If you want to be able to ignore logins from certain IP addresses (i.e. your own) then create a text file with the list of IP address to be ignored (one per line).

# nano /var/www/ignore_ips.txt

123.123.134.123
122.121.121.121
...

Check that all the .conf file are correct

# monit -t

If everything is fine then restart monitoring by reloading the new .conf files.

# monit reload

Now anytime someone logs in to the server you will be sent notification. The only downside is that notification takes around a minute to occur since the notification is only pushed once monit checks the secure logfile. It is possible to get instant notification by using pam_exec, but that is another post.

Dead simple CentOS server monitoring with Monit and Pushover

My company Nucleics has an array of servers distributed around the world to support our PeakTrace Basecaller. For historical reasons these servers are a mix of CentOS 6/7 VPS and physical servers supplied by three different companies. While the Auto PeakTrace RP application is designed to be robust in the face of server downtime, I wanted a dead simple monitoring service that would fix 99% of the server problem automatically and only contact me if there was something really wrong. After looking around all the paid services I settled on using a combination of Monit and Pushover.

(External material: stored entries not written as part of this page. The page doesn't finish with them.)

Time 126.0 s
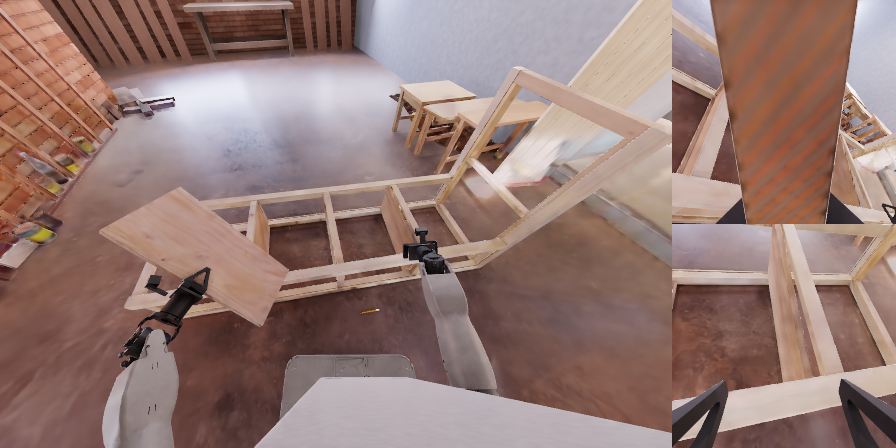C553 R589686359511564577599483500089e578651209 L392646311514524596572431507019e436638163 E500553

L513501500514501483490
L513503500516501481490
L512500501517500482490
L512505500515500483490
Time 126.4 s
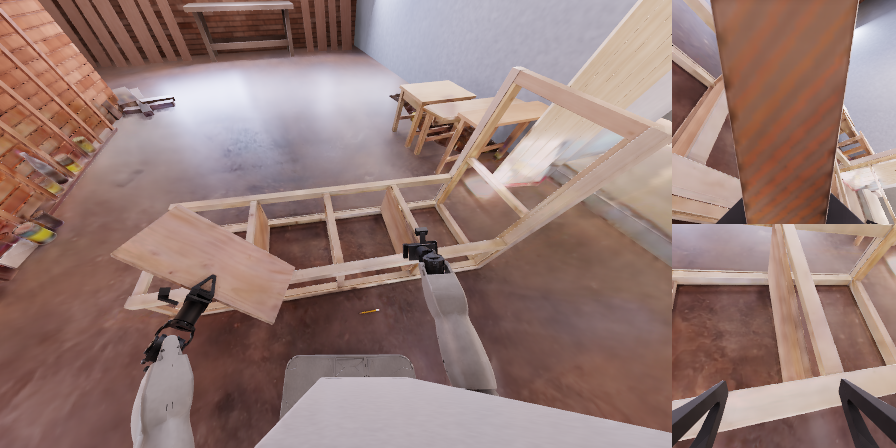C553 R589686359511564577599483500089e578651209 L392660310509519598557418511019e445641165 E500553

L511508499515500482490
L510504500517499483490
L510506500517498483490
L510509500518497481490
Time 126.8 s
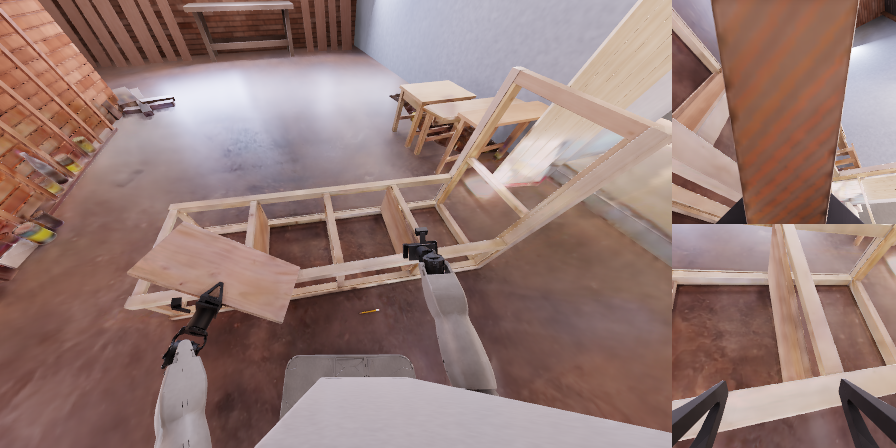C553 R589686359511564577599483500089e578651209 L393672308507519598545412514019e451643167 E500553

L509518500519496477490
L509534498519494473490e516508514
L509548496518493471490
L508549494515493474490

Monit is an open source watchdog utility that can monitor other Linux services and automatically restart them if they crash or stop working. The great thing about monit is that you can set it up to fix things on its own. For example, if the server can be fixed by simply restarting apache then I want the monitoring service to just do this and only send me a message if something major has happened. I also wanted a service that would ping my phone, but where I could easily control it (i.e turn on/off, set away times, etc).

Pushover looked ideal for doing this. For a one off cost of $5 you can use the Pushover API to send up to 7500 message a month to any phone. It has lots of other nice features like quiet times and group notification. It comes with a 7 day free trial so you have time to make sure everything is going to work with your system before paying.

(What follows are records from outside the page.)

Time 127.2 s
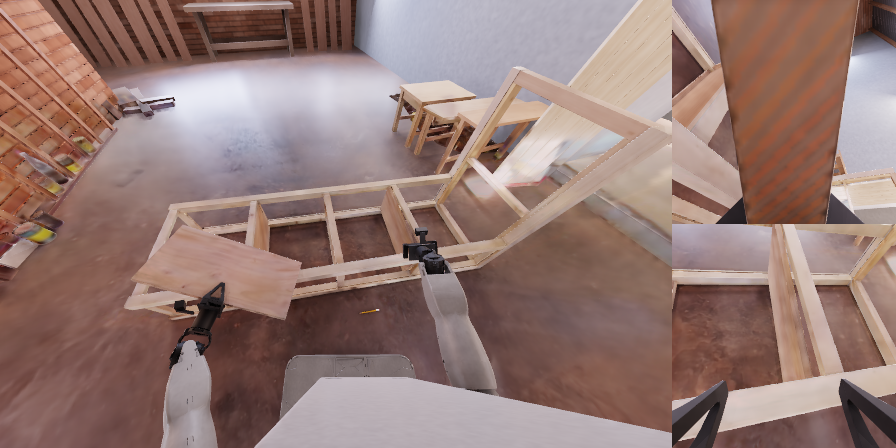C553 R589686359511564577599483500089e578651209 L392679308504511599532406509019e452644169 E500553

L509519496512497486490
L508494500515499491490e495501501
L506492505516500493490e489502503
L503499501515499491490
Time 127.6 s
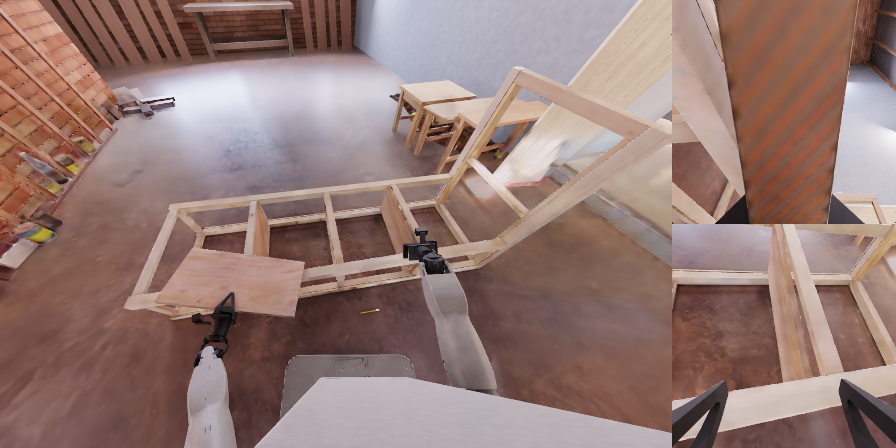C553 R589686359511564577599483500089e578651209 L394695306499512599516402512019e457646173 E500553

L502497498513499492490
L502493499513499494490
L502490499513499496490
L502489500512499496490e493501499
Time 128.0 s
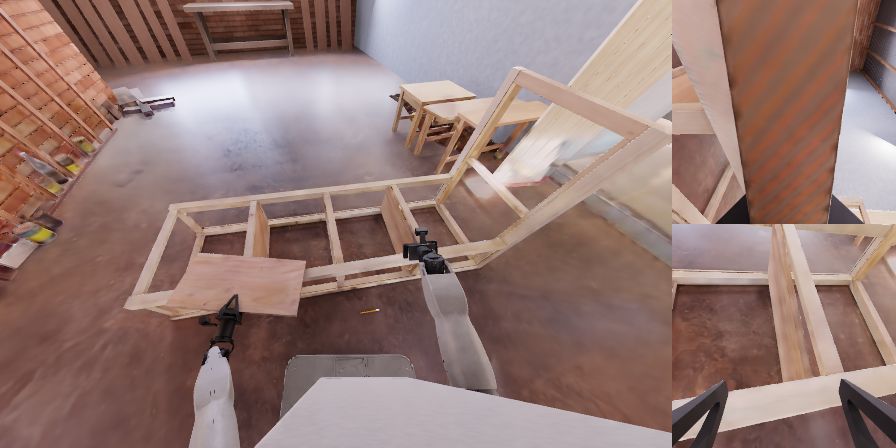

The only issue with integrating monit and pushover is that by default monit is set to email alert notices. Most of our servers don’t have the ability to email (they are slimmed down and are only running the services needs to support PeakTrace). Luckly, monit can also execute scripts so I settled on the alternative approach of calling the Pushover API via an alert script that would pass through exactly what server and service was having problems. This alert script is set to only be called if monit cannot fix the problem by restarting the service. After a bit of experimentation I got the whole system running rather nicely.

Here is the step-by-step guide. I did all this logged in as root, but if you don’t like to live on the edge just put sudo in front of every command.

Setting up Pushover

After registering an account at Pushover, and downloading the appropriate app for your phone (iOS or android), you need to set up a new pushover application on the Pushover website.

Click on Register an Application/Create an API Token. This will open the Create New Application/Plugin page.

Give the application a name (I called it Monit), but you call it anything you like.
Choose “script” as the type.
Add a description (I called it Monit Server Monitoring).
Leave the url field blank.
If you want you can add an icon, but you don’t need to do this. It is nice though having an icon when you get a message.
Press the Create Application button.

You need to record the new application API Token/Key as well as your Pushover User Key (you can find this on the main pushover page if you are logged in). You will need both these keys to have monit be able to ping Pushover via the alert script.

Install Monit

Install the EPEL package repository.

# yum install -y epel-release

Install monit and curl.

# yum install -y monit curl

Set monit to start on boot and start monit.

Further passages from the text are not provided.